A genome-based approach to study the mechanisms by which cell-wall type is defined and constructed by the collaborative actions of cell-wall-related enzymes

Kazuhiko Nishitani

    Research output: Contribution to journalArticlepeer-review

    19 Citations (Scopus)

    Abstract

    The cellulose/xyloglucan framework underpins the cell wall of most flowering plants, and the processes of construction and restructuring of this framework are considered to be mediated by several different classes of enzymes such as cellulose synthetases, β-1,4 glucanases, xyloglucan endotransglucosylases/hydrolases (XTH) and expansins. The Arabidopsis sequencing project has revealed that these enzymes are encoded, without exception, by large multi-gene families.
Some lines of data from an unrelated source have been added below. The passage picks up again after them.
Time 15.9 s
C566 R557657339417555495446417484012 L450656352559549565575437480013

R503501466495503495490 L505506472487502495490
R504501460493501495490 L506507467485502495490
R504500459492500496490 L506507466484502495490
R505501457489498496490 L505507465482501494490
Comprehensive expression-analyses of the XTH gene family, as assisted by real-time RT-PCR procedure, have revealed that each member of the gene family exhibits an expression profile distinct from the other members. The results obtained thus far support the idea that each member of the XTH gene family is regulated specifically by different sets of plant hormones and is committed to a certain specific process in a specific tissue, at specific stages of development. Based on these considerations, we advance a hypothesis that the cell wall in a certain cell-type is constructed, maintained and restructured by a series of collaborative actions of a set of enzymes that are characteristic of the cell-wall type. This hypothesis assumes that a master gene, specific for each cell type, conducts a set of enzymes required for certain types of cell-wall structure and, thereby, defines the cell-wall type and, hence, cell type, during the process of plant development.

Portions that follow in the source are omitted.